As human rights activist and lawyer Sergei Zayets reported on April 29, the UN Human Rights Committee issued a decision (view) in the case “Bratsylo, Golovko and Konyukhov v. Russia” 3022/2017, concerning the forcible imposition of Russian “citizenship” by the occupiers in the Crimea on persons in places of unfreedom, and the transfer of such “convicts” “to serve their sentences” to Russia. The case involved a person who received a “sentence” in April 2014 in occupied Sevastopol and two persons whose Simferopol sentence in 2013 was “revised” by an “appeal court” under the occupation.
Previously, human rights activists pointed out that more than 450 people who, as of March 2014, were in places of detention in Crimea, unsuccessfully appealed to the occupiers with a demand to transfer them to mainland Ukraine as Ukrainian citizens.
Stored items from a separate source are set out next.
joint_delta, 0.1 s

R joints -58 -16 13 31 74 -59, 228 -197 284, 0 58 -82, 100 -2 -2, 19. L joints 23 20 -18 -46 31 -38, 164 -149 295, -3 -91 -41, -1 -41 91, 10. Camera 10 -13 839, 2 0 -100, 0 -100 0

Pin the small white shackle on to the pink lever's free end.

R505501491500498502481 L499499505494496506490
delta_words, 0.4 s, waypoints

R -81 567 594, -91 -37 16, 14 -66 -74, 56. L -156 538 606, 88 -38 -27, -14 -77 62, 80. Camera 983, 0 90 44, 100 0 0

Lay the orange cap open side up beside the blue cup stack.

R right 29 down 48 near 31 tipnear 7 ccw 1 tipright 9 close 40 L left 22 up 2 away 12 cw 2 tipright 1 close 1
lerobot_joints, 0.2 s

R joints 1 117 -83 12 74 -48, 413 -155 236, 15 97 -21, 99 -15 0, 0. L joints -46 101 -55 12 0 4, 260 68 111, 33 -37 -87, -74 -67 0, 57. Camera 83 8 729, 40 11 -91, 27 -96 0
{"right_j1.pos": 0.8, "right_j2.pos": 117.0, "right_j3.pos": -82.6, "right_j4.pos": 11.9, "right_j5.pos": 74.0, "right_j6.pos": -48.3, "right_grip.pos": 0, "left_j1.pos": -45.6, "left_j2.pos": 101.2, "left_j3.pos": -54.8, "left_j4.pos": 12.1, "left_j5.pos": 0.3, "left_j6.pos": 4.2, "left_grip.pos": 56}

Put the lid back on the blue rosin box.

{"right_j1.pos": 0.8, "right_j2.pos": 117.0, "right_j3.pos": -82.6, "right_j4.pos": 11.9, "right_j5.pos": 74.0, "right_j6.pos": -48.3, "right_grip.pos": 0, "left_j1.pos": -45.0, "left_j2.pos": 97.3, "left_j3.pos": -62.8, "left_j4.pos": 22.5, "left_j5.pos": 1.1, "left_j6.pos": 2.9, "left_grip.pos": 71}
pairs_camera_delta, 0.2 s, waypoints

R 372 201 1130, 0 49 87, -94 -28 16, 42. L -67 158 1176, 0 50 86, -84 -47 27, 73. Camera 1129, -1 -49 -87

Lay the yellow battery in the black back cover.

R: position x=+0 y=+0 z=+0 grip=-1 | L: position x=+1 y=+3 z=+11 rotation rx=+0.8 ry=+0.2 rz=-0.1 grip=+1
In its decision in case 3022/2017, the UN Committee recognized that the applicants fell into the category of protected persons under the IV Geneva Convention and should not have moved from the occupied territory.
The Committee in this decision found that the forced “granting of Russian citizenship” and the forced transfer from the Crimea to Russia of the applicants violated part 1 of article 9, part 4 of article 12, part 1 of article 15, part 1 of article 17 and article 26 of the International Covenant on Civil and Political rights, that is, it established the fact of discrimination against the applicants in their rights to freedom, to private life, to stay in their country, and their conviction without proper grounds.
This decision was the first “Crimean case” related to the occupation to be considered in essence by the UN Committee, and it will obviously continue to be an important legal precedent.